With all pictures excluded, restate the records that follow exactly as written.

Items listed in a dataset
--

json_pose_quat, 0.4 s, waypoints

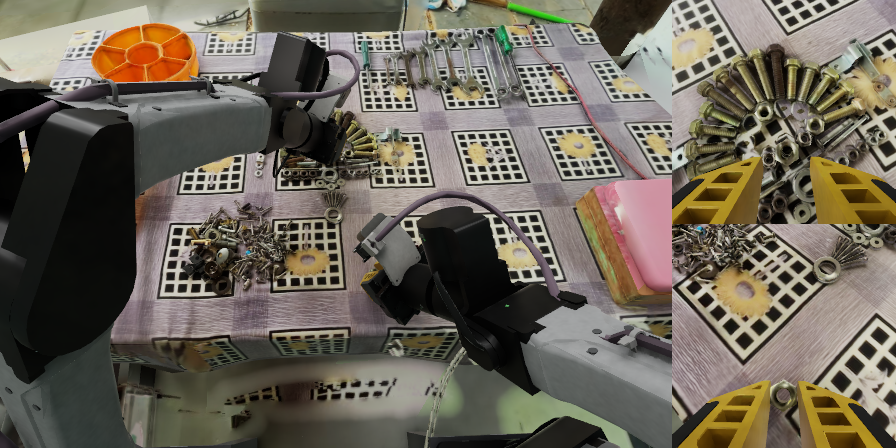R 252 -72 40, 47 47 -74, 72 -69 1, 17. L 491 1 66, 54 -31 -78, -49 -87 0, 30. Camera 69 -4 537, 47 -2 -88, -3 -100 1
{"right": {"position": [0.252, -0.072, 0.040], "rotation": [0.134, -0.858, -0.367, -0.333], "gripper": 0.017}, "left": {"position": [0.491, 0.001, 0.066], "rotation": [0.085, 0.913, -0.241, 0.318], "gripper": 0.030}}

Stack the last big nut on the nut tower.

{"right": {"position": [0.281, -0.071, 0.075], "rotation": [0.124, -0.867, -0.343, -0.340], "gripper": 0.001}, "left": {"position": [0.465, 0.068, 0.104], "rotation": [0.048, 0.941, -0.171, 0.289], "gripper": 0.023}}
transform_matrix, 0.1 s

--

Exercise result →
json_pose_quat, 0.4 s, waypoints

R 252 -72 40, 47 47 -74, 72 -69 1, 17. L 491 1 66, 54 -31 -78, -49 -87 0, 30. Camera 69 -4 537, 47 -2 -88, -3 -100 1
{"right": {"position": [0.252, -0.072, 0.040], "rotation": [0.134, -0.858, -0.367, -0.333], "gripper": 0.017}, "left": {"position": [0.491, 0.001, 0.066], "rotation": [0.085, 0.913, -0.241, 0.318], "gripper": 0.030}}

Stack the last big nut on the nut tower.

{"right": {"position": [0.281, -0.071, 0.075], "rotation": [0.124, -0.867, -0.343, -0.340], "gripper": 0.001}, "left": {"position": [0.465, 0.068, 0.104], "rotation": [0.048, 0.941, -0.171, 0.289], "gripper": 0.023}}
transform_matrix, 0.1 s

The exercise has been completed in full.